After Elizabeth blesses Mary, Mary says, “My soul magnifies the Lord…” and proceeds to rejoice in God looking with favor on her “lowliness,” “scattering the proud,” “bringing down the powerful,” “filling the poor and sending the rich away empty.” This parallels John the Baptist’s invocation of Isaiah, uplifting the valleys, bringing the mountains low, and straightening the crooked places. Girard has referred to this as a great leveling, invoking equality where once there was hierarchy. This is a subversion of norms, a radical re-orientation of a culture built on keeping some people above others.
Patriarchy – a major form of hierarchy – is subverted in Luke’s Gospel. Just before Mary finds her voice, a man, Zachariah, the father of John the Baptist, loses his. Doubting that his wife can become pregnant in her old age, the Angel Gabriel shuts Zachariah up. He cannot speak until his son is born and circumcised, at which point his first words are words of praise. In Luke’s Gospels, women understand and believe when men do not. Is it because, having experienced marginalization and powerlessness, they have a deeper knowledge of God’s presence with the marginalized than those who have power at the expense of others – the men – do? This is what James Alison has called “the intelligence of the victim.” At any rate, a man is made mute so that he must listen and see how faith and courage and wisdom are shaping the women in his life. He is emptied of his misconceptions so he can be made full again.
This leveling of the genders is not vengeance against men. It’s a transformation of the rivalry between genders that creates the false notion that one is higher than the other. The truth is, we are all better off when we understand the full human dignity of every person.

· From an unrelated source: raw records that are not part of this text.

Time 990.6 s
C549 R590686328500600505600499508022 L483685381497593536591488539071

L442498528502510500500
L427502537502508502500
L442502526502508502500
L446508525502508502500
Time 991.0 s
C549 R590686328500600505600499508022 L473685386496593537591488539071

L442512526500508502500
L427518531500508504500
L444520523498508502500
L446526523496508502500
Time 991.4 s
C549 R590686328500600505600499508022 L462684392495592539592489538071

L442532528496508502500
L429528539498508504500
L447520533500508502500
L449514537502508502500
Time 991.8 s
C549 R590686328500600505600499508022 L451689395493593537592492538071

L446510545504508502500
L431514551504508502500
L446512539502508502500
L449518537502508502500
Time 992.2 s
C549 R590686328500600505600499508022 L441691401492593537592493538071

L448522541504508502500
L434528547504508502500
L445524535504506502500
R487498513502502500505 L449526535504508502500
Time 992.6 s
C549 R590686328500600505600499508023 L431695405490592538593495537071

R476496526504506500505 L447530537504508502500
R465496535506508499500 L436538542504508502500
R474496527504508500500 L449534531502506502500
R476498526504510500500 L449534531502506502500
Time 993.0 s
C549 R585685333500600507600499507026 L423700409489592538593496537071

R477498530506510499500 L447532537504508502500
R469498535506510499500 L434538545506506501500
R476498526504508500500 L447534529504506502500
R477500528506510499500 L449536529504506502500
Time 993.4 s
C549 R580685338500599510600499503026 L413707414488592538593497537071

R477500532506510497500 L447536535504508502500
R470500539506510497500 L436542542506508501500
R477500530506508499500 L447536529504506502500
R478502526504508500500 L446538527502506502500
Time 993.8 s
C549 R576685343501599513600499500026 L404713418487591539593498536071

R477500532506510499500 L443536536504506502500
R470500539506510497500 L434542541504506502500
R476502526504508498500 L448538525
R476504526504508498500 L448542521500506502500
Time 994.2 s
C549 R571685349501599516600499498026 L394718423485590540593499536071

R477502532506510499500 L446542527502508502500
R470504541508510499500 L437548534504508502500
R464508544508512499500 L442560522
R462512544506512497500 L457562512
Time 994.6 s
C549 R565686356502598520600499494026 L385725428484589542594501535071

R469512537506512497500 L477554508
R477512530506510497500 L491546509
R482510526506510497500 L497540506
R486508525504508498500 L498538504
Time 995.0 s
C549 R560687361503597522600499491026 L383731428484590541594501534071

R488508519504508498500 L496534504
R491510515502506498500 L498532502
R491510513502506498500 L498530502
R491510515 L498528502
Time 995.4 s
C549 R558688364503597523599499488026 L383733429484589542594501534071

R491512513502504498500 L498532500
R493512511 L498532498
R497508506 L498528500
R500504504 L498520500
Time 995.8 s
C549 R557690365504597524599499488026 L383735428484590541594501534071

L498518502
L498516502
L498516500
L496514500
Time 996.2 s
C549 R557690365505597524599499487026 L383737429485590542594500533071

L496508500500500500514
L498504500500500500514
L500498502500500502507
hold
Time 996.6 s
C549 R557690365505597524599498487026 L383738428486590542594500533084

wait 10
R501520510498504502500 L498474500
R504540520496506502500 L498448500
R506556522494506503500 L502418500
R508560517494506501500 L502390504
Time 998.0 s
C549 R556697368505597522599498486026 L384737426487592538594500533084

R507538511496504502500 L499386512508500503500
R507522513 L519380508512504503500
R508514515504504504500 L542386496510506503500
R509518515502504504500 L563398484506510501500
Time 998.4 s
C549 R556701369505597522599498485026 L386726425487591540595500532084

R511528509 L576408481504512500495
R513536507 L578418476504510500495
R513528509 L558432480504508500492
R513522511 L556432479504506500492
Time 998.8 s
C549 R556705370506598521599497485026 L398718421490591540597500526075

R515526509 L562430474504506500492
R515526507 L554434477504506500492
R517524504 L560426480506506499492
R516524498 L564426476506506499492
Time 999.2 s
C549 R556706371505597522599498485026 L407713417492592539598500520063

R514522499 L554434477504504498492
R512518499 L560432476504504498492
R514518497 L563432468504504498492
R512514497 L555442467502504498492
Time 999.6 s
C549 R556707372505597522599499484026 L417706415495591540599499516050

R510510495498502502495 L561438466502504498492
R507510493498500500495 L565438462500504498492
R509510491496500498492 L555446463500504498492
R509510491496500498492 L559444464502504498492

The Magnificat may sound vengeful, with its praise to God for “scattering the proud.” But how are the proud scattered? God does not wave a mighty arm to send people flying in every direction. No. Instead, Jesus comes to bring in the marginalized and excluded, which means the proud, those who know themselves by how high they are lifted above others, are deprived of their common scapegoats and enemies. The sword that divides the proud is the deprivation of their common enemy or designated “loser” against whom they know themselves. Jesus takes away our ability to form identities over and against others, forcing us instead to know who we are in relationship with one another. We can know who we are by how much we love each other and how we live in communion with one another.
The Magnificat, therefore, is not about vengeance, but a reorientation of the world. It subverts all our standards and expectations, this song of an unwed mother rejoicing. She embodies her message of a world turned upside-down, where we no longer know who we are by who we exclude, but find our fullest selves in the full embrace of everyone, acknowledging that we are all beloved children of Love, and we all have it in us to bear Love to the world. Just like Mary.